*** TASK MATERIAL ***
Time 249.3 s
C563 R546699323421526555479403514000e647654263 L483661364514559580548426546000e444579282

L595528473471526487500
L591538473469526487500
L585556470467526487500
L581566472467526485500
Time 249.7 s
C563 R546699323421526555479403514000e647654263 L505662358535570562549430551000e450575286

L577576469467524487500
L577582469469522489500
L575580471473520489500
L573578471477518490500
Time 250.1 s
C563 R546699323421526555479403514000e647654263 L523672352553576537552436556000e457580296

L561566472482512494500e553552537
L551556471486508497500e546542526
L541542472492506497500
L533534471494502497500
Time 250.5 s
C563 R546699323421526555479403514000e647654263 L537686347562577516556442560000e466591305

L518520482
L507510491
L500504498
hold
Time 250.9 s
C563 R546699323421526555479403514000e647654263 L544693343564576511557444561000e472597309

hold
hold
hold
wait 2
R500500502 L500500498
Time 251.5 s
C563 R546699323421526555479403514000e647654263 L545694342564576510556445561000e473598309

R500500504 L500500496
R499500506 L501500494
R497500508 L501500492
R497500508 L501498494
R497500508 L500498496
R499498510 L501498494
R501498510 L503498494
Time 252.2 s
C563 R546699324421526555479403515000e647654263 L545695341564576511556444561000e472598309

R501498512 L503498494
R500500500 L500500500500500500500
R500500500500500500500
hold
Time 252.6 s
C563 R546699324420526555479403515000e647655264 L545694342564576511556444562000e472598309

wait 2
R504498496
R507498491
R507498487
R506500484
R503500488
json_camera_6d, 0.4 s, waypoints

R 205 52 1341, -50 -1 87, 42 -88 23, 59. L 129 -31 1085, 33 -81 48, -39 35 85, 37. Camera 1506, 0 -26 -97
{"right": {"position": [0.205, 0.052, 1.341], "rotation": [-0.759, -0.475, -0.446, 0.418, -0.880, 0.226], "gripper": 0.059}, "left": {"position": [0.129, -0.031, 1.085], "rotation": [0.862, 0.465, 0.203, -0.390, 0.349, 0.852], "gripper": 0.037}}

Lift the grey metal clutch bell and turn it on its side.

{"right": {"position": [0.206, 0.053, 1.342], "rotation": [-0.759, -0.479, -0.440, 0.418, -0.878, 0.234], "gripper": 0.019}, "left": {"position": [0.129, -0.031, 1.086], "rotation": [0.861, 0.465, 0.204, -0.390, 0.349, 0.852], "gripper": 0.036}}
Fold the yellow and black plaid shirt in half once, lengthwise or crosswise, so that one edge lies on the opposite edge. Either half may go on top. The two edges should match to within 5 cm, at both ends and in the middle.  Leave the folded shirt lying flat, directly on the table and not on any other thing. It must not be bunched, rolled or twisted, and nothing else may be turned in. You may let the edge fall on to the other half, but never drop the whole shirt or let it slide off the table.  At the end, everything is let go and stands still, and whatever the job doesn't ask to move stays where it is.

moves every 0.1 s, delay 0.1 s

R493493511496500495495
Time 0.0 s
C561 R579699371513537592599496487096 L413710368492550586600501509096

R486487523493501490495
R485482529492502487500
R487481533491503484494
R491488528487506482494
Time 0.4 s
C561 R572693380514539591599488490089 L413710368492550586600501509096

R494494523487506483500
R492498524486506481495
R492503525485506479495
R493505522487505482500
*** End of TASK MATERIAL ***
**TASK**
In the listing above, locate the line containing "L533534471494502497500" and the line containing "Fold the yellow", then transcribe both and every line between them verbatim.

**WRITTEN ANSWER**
L533534471494502497500
Time 250.5 s
C563 R546699323421526555479403514000e647654263 L537686347562577516556442560000e466591305

L518520482
L507510491
L500504498
hold
Time 250.9 s
C563 R546699323421526555479403514000e647654263 L544693343564576511557444561000e472597309

hold
hold
hold
wait 2
R500500502 L500500498
Time 251.5 s
C563 R546699323421526555479403514000e647654263 L545694342564576510556445561000e473598309

R500500504 L500500496
R499500506 L501500494
R497500508 L501500492
R497500508 L501498494
R497500508 L500498496
R499498510 L501498494
R501498510 L503498494
Time 252.2 s
C563 R546699324421526555479403515000e647654263 L545695341564576511556444561000e472598309

R501498512 L503498494
R500500500 L500500500500500500500
R500500500500500500500
hold
Time 252.6 s
C563 R546699324420526555479403515000e647655264 L545694342564576511556444562000e472598309

wait 2
R504498496
R507498491
R507498487
R506500484
R503500488
json_camera_6d, 0.4 s, waypoints

R 205 52 1341, -50 -1 87, 42 -88 23, 59. L 129 -31 1085, 33 -81 48, -39 35 85, 37. Camera 1506, 0 -26 -97
{"right": {"position": [0.205, 0.052, 1.341], "rotation": [-0.759, -0.475, -0.446, 0.418, -0.880, 0.226], "gripper": 0.059}, "left": {"position": [0.129, -0.031, 1.085], "rotation": [0.862, 0.465, 0.203, -0.390, 0.349, 0.852], "gripper": 0.037}}

Lift the grey metal clutch bell and turn it on its side.

{"right": {"position": [0.206, 0.053, 1.342], "rotation": [-0.759, -0.479, -0.440, 0.418, -0.878, 0.234], "gripper": 0.019}, "left": {"position": [0.129, -0.031, 1.086], "rotation": [0.861, 0.465, 0.204, -0.390, 0.349, 0.852], "gripper": 0.036}}
Fold the yellow and black plaid shirt in half once, lengthwise or crosswise, so that one edge lies on the opposite edge. Either half may go on top. The two edges should match to within 5 cm, at both ends and in the middle.  Leave the folded shirt lying flat, directly on the table and not on any other thing. It must not be bunched, rolled or twisted, and nothing else may be turned in. You may let the edge fall on to the other half, but never drop the whole shirt or let it slide off the table.  At the end, everything is let go and stands still, and whatever the job doesn't ask to move stays where it is.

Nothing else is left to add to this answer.